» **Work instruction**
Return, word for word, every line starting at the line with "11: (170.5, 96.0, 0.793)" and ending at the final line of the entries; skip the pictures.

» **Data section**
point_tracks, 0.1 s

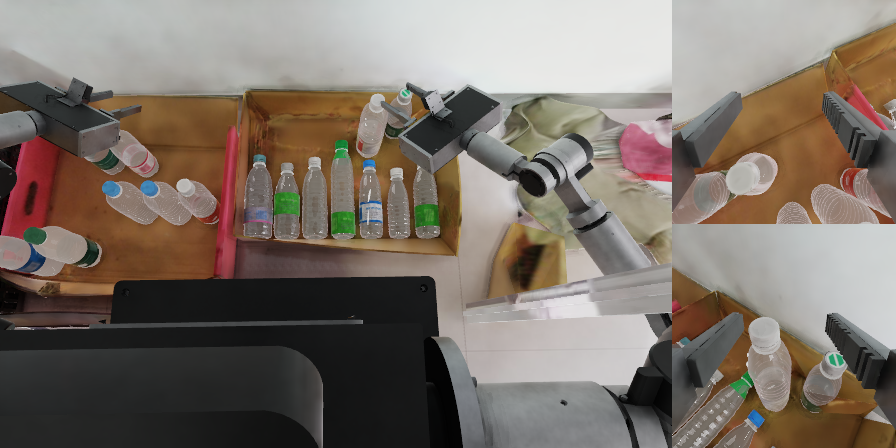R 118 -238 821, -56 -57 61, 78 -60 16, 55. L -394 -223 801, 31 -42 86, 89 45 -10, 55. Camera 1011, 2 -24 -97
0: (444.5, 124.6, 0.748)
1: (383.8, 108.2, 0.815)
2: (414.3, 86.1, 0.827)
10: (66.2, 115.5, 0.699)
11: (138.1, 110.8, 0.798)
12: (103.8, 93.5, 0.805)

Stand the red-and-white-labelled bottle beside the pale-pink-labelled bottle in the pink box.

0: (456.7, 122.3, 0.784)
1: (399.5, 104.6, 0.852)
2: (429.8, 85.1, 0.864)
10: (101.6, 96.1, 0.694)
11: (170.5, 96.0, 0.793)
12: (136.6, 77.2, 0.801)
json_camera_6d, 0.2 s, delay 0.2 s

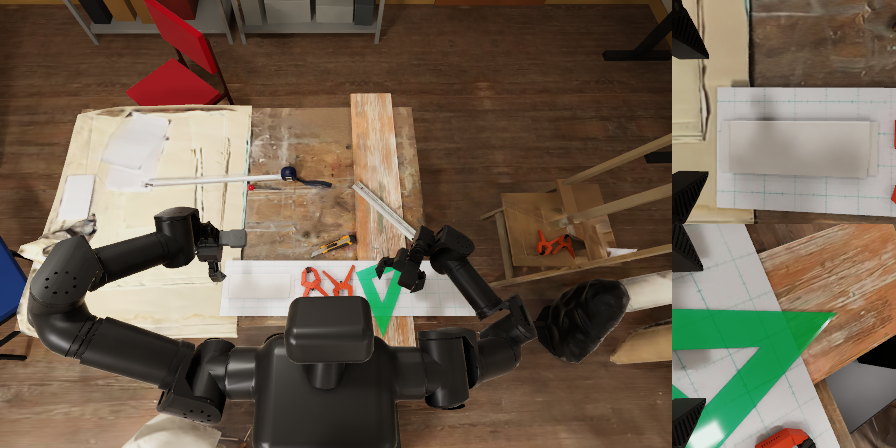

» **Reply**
11: (170.5, 96.0, 0.793)
12: (136.6, 77.2, 0.801)
json_camera_6d, 0.2 s, delay 0.2 s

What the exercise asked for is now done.